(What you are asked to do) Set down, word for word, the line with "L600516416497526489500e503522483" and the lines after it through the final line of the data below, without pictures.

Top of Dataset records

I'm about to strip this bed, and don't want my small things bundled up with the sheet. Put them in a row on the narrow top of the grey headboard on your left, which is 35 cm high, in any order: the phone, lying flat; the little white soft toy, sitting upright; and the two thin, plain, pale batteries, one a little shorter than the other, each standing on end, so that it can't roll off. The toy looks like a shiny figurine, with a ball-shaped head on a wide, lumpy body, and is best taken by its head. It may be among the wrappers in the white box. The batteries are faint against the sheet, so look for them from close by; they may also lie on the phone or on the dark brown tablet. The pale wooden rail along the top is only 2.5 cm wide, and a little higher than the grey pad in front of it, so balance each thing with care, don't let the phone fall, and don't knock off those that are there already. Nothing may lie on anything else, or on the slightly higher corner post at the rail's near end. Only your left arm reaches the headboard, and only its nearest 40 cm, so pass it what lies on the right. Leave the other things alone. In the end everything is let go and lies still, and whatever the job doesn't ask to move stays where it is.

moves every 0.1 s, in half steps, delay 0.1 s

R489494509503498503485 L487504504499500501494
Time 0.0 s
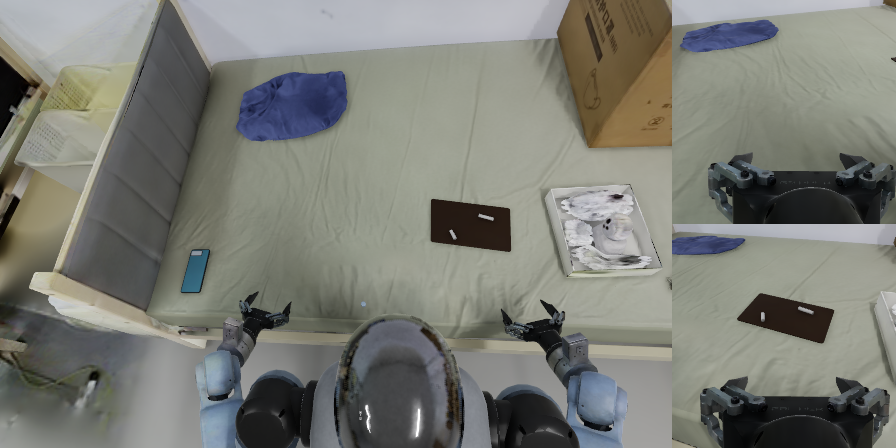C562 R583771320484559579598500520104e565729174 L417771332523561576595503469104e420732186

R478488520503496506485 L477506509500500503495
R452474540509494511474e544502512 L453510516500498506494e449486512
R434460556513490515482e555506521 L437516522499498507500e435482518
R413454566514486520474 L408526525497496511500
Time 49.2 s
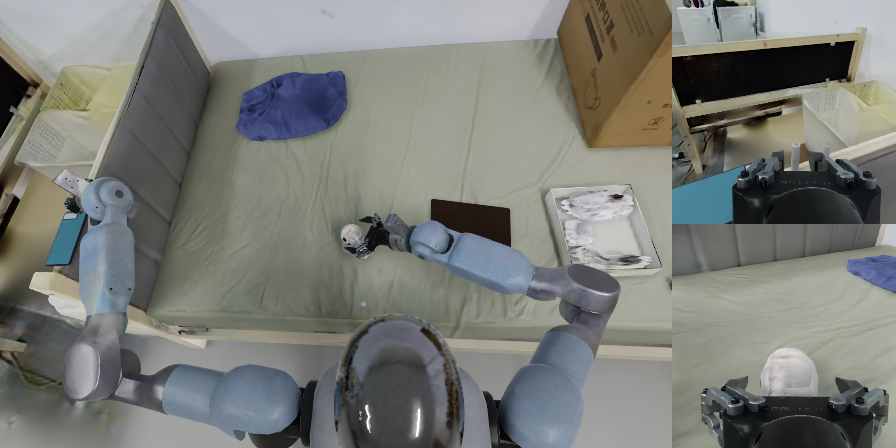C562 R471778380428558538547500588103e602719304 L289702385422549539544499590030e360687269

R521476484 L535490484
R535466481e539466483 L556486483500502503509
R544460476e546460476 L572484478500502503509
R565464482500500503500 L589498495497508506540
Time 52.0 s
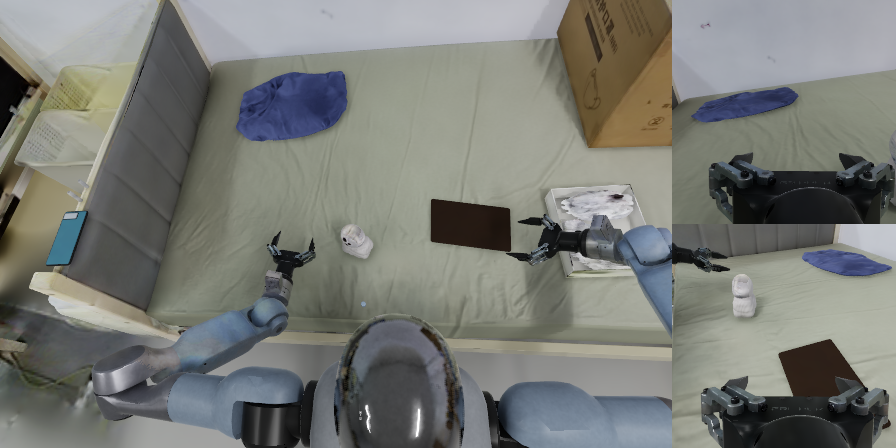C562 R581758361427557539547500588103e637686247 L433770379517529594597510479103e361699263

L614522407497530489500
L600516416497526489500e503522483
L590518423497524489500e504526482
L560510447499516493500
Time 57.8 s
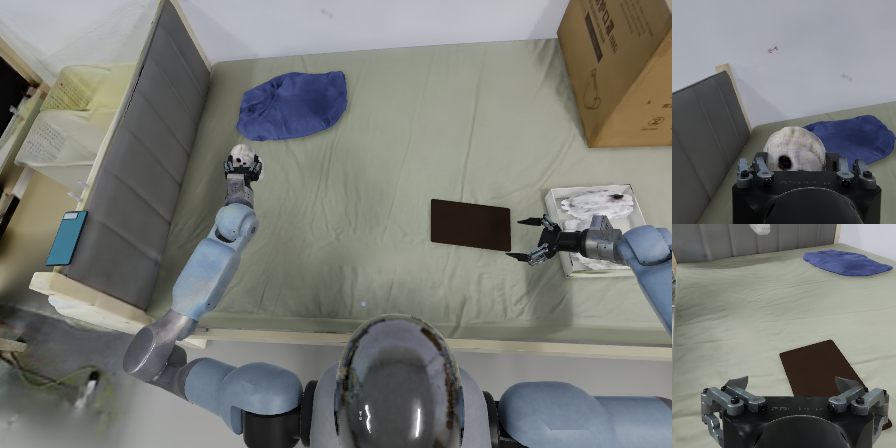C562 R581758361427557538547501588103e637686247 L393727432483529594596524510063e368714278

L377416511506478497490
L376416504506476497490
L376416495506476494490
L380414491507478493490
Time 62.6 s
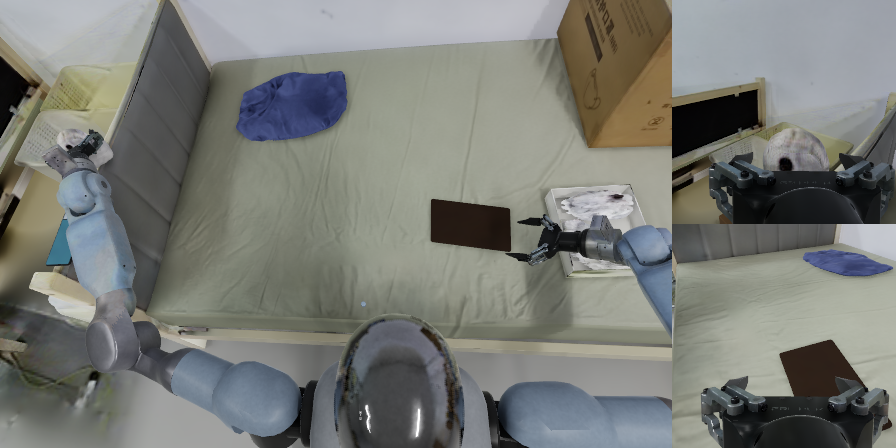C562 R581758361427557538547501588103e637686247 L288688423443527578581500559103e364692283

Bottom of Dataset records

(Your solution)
L600516416497526489500e503522483
L590518423497524489500e504526482
L560510447499516493500
Time 57.8 s
C562 R581758361427557538547501588103e637686247 L393727432483529594596524510063e368714278

L377416511506478497490
L376416504506476497490
L376416495506476494490
L380414491507478493490
Time 62.6 s
C562 R581758361427557538547501588103e637686247 L288688423443527578581500559103e364692283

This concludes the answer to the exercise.